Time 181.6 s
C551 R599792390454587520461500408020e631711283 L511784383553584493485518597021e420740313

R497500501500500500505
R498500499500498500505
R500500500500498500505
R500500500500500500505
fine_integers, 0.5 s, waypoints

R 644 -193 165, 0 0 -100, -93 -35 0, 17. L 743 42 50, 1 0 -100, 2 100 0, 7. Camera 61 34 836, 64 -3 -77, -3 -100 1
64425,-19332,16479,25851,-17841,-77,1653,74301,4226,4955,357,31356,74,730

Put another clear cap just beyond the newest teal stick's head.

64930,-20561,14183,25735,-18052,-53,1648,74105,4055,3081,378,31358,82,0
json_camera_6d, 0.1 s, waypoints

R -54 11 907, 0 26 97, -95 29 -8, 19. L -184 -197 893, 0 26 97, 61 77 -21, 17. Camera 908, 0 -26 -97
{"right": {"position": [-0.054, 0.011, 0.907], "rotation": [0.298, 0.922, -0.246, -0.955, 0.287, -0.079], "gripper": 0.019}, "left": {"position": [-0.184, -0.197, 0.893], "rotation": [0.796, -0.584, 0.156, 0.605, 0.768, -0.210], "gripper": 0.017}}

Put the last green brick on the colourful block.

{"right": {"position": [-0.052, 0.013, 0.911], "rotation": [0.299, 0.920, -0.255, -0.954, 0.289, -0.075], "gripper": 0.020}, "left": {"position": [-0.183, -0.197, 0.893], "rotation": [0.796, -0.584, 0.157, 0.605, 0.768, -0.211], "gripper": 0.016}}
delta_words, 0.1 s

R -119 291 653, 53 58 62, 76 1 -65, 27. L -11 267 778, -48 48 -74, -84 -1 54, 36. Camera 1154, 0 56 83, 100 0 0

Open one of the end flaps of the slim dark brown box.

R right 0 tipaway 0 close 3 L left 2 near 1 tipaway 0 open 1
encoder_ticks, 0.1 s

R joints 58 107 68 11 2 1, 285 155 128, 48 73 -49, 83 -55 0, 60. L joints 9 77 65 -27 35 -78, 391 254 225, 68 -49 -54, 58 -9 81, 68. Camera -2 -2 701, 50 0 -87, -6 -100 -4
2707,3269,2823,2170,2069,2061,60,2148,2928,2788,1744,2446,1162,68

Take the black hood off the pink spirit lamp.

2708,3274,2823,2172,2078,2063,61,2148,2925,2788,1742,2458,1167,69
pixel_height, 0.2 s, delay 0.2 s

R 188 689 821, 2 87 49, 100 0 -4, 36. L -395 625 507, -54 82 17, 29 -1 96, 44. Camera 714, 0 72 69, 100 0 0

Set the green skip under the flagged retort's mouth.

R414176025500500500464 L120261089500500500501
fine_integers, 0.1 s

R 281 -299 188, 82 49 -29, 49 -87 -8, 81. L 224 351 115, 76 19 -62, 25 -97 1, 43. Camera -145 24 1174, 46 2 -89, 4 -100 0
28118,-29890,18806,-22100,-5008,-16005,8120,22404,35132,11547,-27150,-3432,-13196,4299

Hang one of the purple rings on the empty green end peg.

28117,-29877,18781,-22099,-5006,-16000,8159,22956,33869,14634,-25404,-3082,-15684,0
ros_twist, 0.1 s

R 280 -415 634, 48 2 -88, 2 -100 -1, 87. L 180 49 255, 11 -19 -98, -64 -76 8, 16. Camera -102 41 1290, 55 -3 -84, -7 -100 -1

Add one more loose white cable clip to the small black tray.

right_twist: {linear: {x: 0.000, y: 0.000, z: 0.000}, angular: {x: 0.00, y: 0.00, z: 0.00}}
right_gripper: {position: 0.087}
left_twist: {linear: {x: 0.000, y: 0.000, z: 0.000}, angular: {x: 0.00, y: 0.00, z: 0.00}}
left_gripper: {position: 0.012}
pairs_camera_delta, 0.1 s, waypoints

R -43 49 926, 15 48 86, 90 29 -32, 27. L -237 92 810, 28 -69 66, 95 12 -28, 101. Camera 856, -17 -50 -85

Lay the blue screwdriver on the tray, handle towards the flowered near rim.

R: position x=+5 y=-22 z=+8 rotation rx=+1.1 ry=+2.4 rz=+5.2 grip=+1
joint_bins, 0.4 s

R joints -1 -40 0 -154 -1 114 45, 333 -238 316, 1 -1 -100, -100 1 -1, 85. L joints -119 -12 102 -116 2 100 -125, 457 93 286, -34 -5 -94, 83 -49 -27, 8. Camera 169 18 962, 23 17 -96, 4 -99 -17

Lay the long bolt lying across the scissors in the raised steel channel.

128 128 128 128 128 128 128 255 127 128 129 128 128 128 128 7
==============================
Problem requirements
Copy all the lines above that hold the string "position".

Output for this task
{"right": {"position": [-0.054, 0.011, 0.907], "rotation": [0.298, 0.922, -0.246, -0.955, 0.287, -0.079], "gripper": 0.019}, "left": {"position": [-0.184, -0.197, 0.893], "rotation": [0.796, -0.584, 0.156, 0.605, 0.768, -0.210], "gripper": 0.017}}
{"right": {"position": [-0.052, 0.013, 0.911], "rotation": [0.299, 0.920, -0.255, -0.954, 0.289, -0.075], "gripper": 0.020}, "left": {"position": [-0.183, -0.197, 0.893], "rotation": [0.796, -0.584, 0.157, 0.605, 0.768, -0.211], "gripper": 0.016}}
right_gripper: {position: 0.087}
left_gripper: {position: 0.012}
R: position x=+5 y=-22 z=+8 rotation rx=+1.1 ry=+2.4 rz=+5.2 grip=+1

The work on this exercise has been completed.